Aunque es difícil de adivinar durante cuánto tiempo, es sugerente la coincidencia en la cartelera de dos películas que se aproximan de formas tan sugestivas, aunque diametralmente distintas, al concepto de la identidad y su íntima (y contemporánea) relación con lo mediático en la era de la hipervisibilidad, como son Quién te cantará, de Carlos Vermut y Ana de día, la obra que nos ocupa, ópera prima de Andrea Jaurrieta.
Estrenada en la sección oficial del pasado Festival de Málaga, la obra parte de una premisa sencilla, visitada de forma recurrente en la historia del cine, desde la consagrada Vértigo hasta Enemy, por ahora, la mejor película de Denis Villeneuve.
Una mañana cualquiera, Ana (susurrante y, por momentos, excelente Ingrid García-Jonsson) descubre a una mujer idéntica a ella saliendo de su portal. A partir de este desdoblamiento, habiéndose visto desde fuera, decide convertirse en su propio ‹doppelgänger› y empezar una vida nueva. La inmediatez (o insensatez) con la que el personaje de Ana cruza el umbral y acepta las nuevas reglas que rigen su mundo, son una primera demostración de fuerza, un gesto que apunta hasta donde Jaurrieta pretende forzar los límites de lo verosímil.

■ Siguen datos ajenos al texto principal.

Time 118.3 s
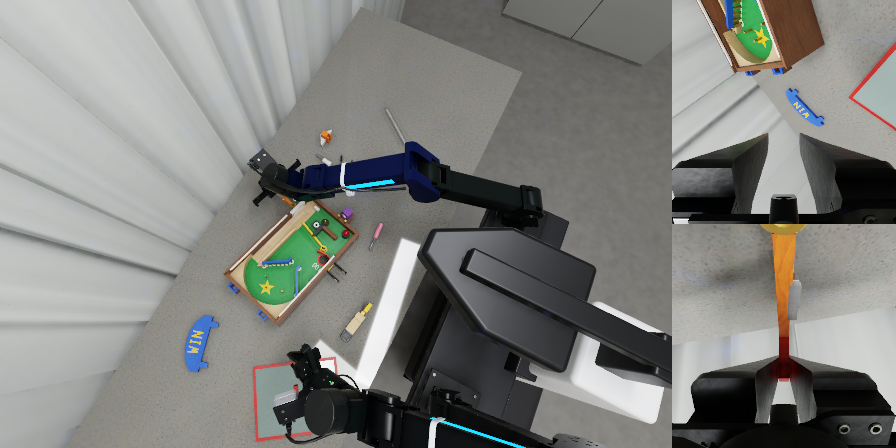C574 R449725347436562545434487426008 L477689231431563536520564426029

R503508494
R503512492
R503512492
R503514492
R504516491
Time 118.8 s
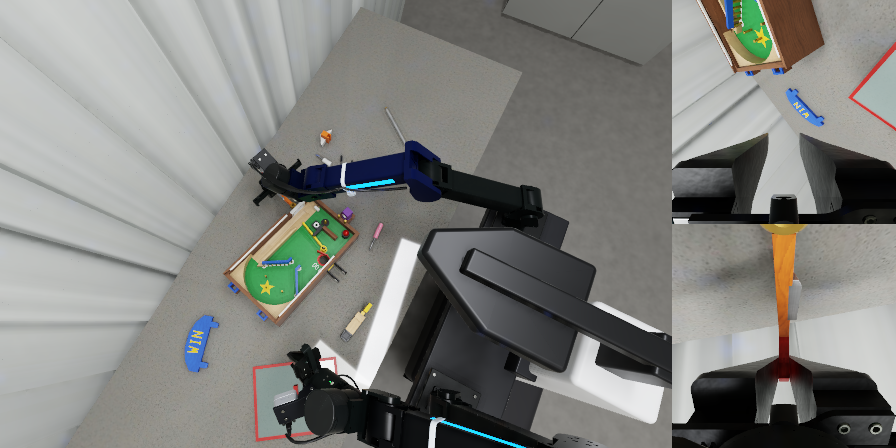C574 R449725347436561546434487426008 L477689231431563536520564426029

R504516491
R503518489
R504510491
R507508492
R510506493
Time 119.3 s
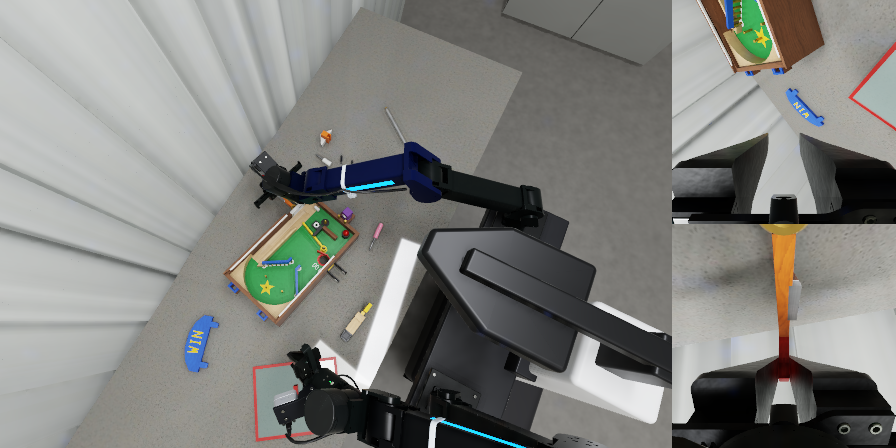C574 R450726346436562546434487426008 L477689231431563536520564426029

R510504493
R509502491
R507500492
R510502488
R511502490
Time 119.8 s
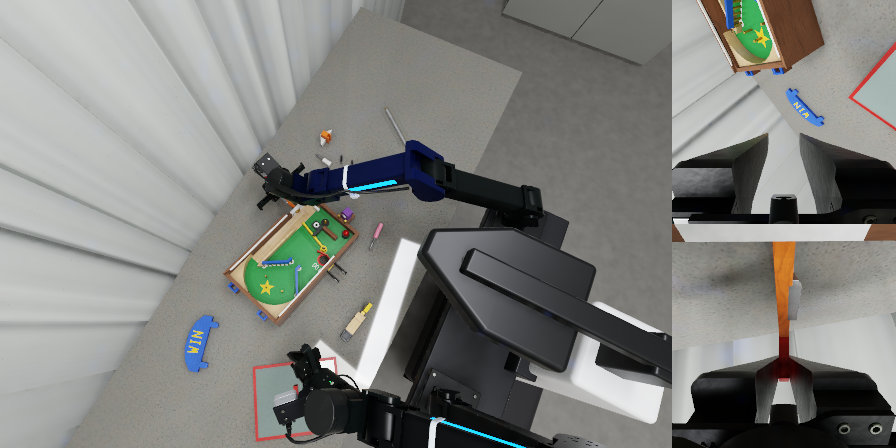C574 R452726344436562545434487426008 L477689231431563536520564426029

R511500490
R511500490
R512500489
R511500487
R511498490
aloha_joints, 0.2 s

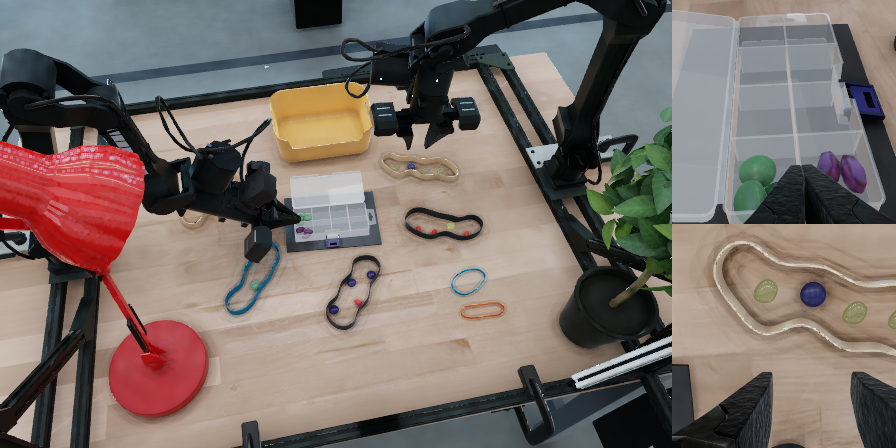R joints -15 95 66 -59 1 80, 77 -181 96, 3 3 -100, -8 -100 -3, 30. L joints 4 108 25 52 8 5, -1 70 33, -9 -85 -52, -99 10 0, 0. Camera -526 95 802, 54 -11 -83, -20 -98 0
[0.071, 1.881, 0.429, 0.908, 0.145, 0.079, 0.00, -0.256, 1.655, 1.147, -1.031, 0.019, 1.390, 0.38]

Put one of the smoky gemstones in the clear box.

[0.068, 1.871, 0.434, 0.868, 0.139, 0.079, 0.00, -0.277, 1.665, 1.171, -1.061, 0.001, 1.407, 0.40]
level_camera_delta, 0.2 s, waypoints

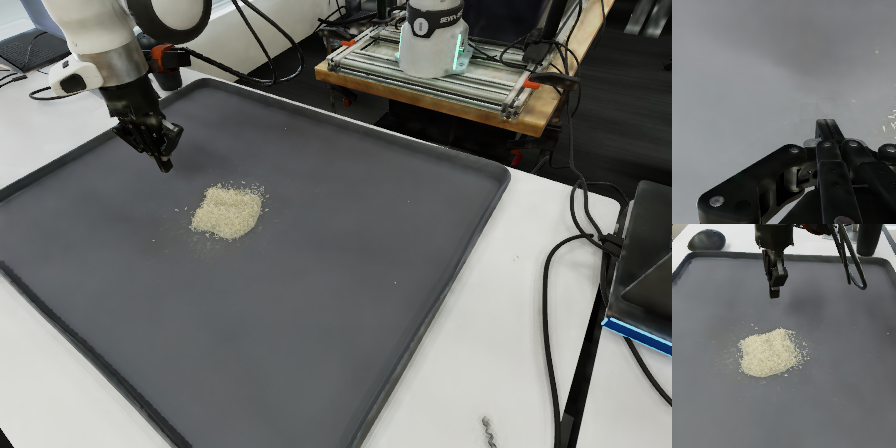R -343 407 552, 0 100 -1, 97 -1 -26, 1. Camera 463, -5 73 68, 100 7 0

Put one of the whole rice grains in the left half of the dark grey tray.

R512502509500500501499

La dislocación del punto de vista que propone, con Ana como prisma, estratifica la diégesis y muestra todas sus posibles reconstrucciones. Como una suerte de Eurídice bicéfala, personaje y relato deambulan por un inframundo suburbano, a lo largo de tres subtramas, en algunas con más acierto que en otras, pero con una firme vocación común. La ficción como refugio, como evasión y, por tanto, como mentira, cuya falsedad siempre corre el peligro de ser revelada.
No es casualidad que el punto de giro que fragmenta el filme, a partir del cual su protagonista debe enfrentar todo aquello de lo que ha tratado de esconderse, aparezca en forma de ‹home movie› en una cinta de VHS. A través de un anticuado televisor, Jaurrieta nos obliga a presenciar un desfile de imágenes caseras, retales de una vida anterior, de un pasado ahora convertido en fantasmagoría. De este modo, la realidad se infiltra en los recovecos de la ficción, amenazando con resquebrajarla.
La brusquedad de algunas elipsis o los fundidos a negro refuerzan esta sensación de extrañamiento, de distancia quizá entre la historia y el espectador, que sobrevuela el relato, desde la imposible relación entre Ana y la dueña del cuchitril en el que se hospeda, hasta el coqueteo con el musical en el sórdido Radio City Music Hall. Caras y lugares que dan forma a su fantasía a ritmo de unas notas discordantes, que remiten a los inspirados trabajos de Mica Levi en Jackie o Theodor Shapiro en The Invitation.
El empeño de Ana de día por hacerse valer como ficción es su mayor acierto, pues evidencia la lucidez de su directora, a tenor de su contraplano final. La ficción puede abrazarnos, hacernos sentir cómodos, emocionarnos, pero siempre debe rendir cuentas con la realidad, de la que nunca será nada más que una pálida sombra. Sin duda, se trata de una película que brilla por todo aquello que permanece oculto, por todas esas hendiduras que deja a la vista del espectador, y se resiente cuando intenta atar cabos que están mejor sueltos.